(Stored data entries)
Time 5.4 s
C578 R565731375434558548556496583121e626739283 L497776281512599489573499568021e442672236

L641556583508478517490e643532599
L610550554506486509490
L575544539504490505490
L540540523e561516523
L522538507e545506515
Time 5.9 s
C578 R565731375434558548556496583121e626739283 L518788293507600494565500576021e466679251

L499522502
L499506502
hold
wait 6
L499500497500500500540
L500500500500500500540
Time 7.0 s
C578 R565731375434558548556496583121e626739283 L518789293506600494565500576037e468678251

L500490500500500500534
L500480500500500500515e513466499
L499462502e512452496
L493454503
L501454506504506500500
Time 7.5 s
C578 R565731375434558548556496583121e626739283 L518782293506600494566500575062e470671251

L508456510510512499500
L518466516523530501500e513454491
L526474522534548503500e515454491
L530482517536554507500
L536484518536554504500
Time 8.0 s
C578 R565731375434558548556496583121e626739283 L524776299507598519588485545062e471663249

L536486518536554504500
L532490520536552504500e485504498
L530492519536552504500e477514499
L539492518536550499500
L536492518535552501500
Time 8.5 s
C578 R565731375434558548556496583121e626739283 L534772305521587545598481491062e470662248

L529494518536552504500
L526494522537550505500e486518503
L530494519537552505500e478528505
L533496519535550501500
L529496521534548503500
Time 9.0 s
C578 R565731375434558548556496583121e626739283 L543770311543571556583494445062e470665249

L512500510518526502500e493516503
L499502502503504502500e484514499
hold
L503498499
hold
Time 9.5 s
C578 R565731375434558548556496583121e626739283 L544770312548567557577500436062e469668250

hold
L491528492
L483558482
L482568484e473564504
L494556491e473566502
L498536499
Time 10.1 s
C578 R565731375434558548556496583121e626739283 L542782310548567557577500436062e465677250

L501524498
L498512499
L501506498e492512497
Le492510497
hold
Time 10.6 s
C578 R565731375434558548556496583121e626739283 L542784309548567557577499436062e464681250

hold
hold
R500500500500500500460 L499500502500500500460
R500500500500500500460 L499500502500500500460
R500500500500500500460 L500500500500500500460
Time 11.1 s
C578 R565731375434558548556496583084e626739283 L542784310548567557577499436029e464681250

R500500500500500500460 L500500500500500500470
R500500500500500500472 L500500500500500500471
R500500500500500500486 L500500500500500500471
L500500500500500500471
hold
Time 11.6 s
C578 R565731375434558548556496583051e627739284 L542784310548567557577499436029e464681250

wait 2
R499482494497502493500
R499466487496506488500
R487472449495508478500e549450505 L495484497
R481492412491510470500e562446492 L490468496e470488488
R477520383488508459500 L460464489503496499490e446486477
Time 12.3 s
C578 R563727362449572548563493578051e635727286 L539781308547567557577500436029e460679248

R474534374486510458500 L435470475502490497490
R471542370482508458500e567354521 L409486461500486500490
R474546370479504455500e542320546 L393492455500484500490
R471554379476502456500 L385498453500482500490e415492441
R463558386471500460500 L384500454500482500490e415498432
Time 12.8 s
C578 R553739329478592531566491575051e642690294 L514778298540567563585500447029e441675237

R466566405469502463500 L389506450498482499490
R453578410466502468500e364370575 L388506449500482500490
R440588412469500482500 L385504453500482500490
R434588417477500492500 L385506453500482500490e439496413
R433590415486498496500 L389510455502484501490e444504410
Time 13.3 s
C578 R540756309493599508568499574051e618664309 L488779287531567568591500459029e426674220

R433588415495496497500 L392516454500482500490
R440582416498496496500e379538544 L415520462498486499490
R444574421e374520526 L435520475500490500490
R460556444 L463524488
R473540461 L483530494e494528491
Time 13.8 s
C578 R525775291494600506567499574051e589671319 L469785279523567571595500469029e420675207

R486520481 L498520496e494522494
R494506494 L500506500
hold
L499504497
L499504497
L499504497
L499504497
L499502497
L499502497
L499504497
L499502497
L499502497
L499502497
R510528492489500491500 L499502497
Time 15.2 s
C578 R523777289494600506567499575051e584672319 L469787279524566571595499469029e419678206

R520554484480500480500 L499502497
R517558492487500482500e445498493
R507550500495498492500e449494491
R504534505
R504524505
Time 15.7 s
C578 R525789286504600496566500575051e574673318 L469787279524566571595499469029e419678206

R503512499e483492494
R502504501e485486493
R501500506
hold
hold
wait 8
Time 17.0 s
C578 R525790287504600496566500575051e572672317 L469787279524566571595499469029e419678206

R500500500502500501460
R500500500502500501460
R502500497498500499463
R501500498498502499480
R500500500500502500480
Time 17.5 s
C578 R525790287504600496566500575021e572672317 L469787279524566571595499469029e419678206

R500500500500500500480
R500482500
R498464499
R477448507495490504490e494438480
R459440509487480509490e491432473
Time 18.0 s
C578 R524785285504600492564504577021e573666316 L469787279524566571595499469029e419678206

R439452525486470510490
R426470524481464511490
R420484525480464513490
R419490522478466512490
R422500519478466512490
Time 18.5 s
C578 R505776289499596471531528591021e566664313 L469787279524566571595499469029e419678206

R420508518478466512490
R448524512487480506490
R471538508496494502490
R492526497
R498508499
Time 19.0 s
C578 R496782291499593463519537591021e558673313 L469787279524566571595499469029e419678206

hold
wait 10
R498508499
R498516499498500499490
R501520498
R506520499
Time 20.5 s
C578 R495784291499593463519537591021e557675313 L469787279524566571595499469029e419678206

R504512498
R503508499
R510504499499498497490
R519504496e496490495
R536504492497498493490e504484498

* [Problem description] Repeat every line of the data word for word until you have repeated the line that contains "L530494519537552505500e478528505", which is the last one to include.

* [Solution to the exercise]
Time 5.4 s
C578 R565731375434558548556496583121e626739283 L497776281512599489573499568021e442672236

L641556583508478517490e643532599
L610550554506486509490
L575544539504490505490
L540540523e561516523
L522538507e545506515
Time 5.9 s
C578 R565731375434558548556496583121e626739283 L518788293507600494565500576021e466679251

L499522502
L499506502
hold
wait 6
L499500497500500500540
L500500500500500500540
Time 7.0 s
C578 R565731375434558548556496583121e626739283 L518789293506600494565500576037e468678251

L500490500500500500534
L500480500500500500515e513466499
L499462502e512452496
L493454503
L501454506504506500500
Time 7.5 s
C578 R565731375434558548556496583121e626739283 L518782293506600494566500575062e470671251

L508456510510512499500
L518466516523530501500e513454491
L526474522534548503500e515454491
L530482517536554507500
L536484518536554504500
Time 8.0 s
C578 R565731375434558548556496583121e626739283 L524776299507598519588485545062e471663249

L536486518536554504500
L532490520536552504500e485504498
L530492519536552504500e477514499
L539492518536550499500
L536492518535552501500
Time 8.5 s
C578 R565731375434558548556496583121e626739283 L534772305521587545598481491062e470662248

L529494518536552504500
L526494522537550505500e486518503
L530494519537552505500e478528505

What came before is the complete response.